201X年X月X日
福島第一原発4号機が倒壊。前年、途上国の労働者を過酷な環境で廃炉作業に
従事させていたことが明るみに出て国際的な非難を浴びた反省もあり、日本政府は
この非常事態を乗り切る最後の選択として国民を原発労働者として徴用するとともに、
「被曝線量の上限を一律に設けることには科学的根拠が無い」として原発労働の線量管理を廃止、
代わりに「個人個人にきめ細かな管理を提供する」との名目で東電の産業医が認めれば
無制限の原発労働も可能となる新たな方針を打ち出し、即日臨時の閣議で決定した。
のちに事故報告書で明かされた関係者の証言によれば、4号機が倒壊した当時、高線量の
現場に未経験の労働者を送り込んでも事態が収束する目処はまったく無かったが、
昨年の外国人原発労働者問題で過敏になっていた政府首脳が4号機倒壊でさらなる批判を
浴びることを怖れ「とにかく日本が命懸けで取り組んでいる姿勢を海外に示す必要がある」
という総理大臣の一言で、作業内容も白紙のまま国民の徴用と投入だけが決定事項として
進められていくこととなった。
この時、徴用に対する国民の意識向上を図るため、国と東電は事故処理に従事して
命を落とした原発労働者を「英雄」として顕彰する施設を東京九段に作ることを決定する。

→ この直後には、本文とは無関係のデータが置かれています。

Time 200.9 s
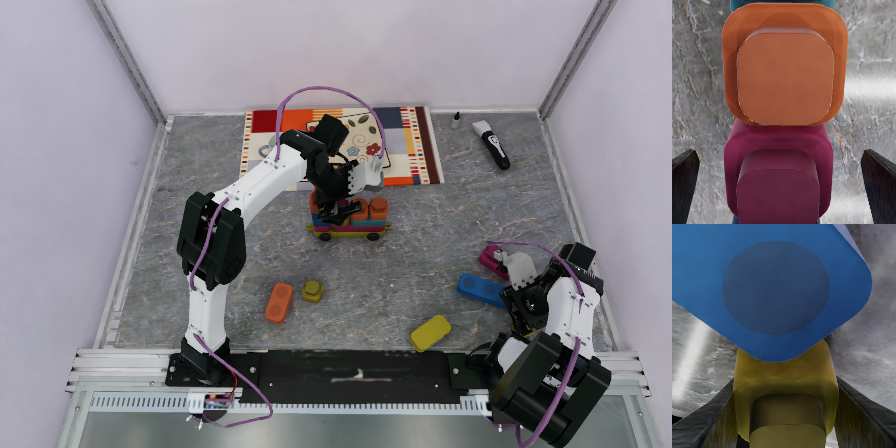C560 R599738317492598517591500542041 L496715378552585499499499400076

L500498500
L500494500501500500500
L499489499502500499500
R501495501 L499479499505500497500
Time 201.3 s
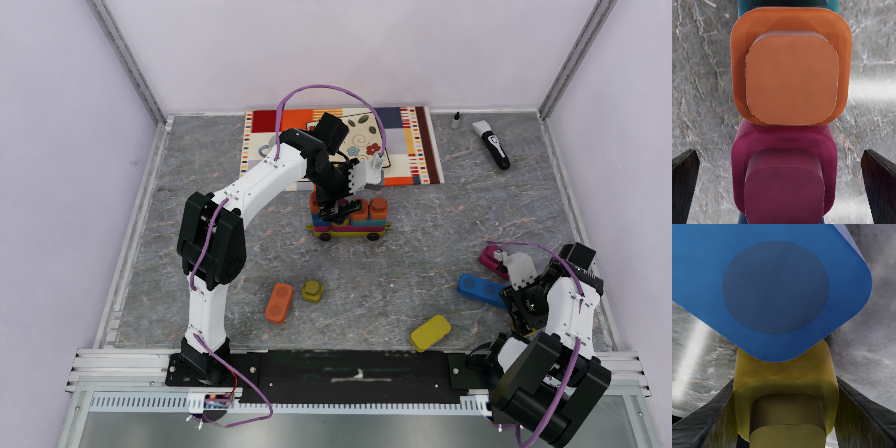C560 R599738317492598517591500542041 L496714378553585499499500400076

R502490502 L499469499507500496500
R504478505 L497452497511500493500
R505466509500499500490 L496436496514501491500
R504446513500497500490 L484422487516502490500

同年のうちに小中学校で「英雄」の偉業を讃える副読本が配布され、テレビも連日「英雄」の
感動的な物語を放送した。福島原発の廃炉作業で死ぬことは国を救う名誉とされ、実際に
その空気が国民に浸透。「福島で会おう」「英雄の死を無駄にするな」が国民の合言葉となった。
この顕彰施設は当初、廃炉作業で犠牲になった原発労働者を顕彰する目的で作られたが、
その後なし崩し的に歴代の内閣総理大臣や東京電力の経営幹部まで「英雄」として
祀られていくこととなる。「彼らもまた事故処理に当たった国民の一人である」というのが
表向きの理由であったが、原発事故の責任者を「想定外の原発事故と戦った英雄」と
位置付けることで法的責任のみならず倫理的・道義的責任も免責したいという
原発ムラの意向が陰で働いたと一部では囁かれている。
さらに月日は流れ、206X年。
福島の廃県と会津県の設置から既に20年が経過し、地図上の真っ白な部分が果たして
今どうなっているのか気にかける人もめっきり少なくなった。
今年も3月11日が近づくと2ちゃんねる各板には「英雄」を褒め称えるスレッドが立ち、
福島の顕彰施設参拝を呼びかける書き込みが溢れる。あの福島原発事故に関する最近の
2ちゃんねる住人の最大の関心事は「今年は総理大臣が顕彰施設に参拝するかどうか」である。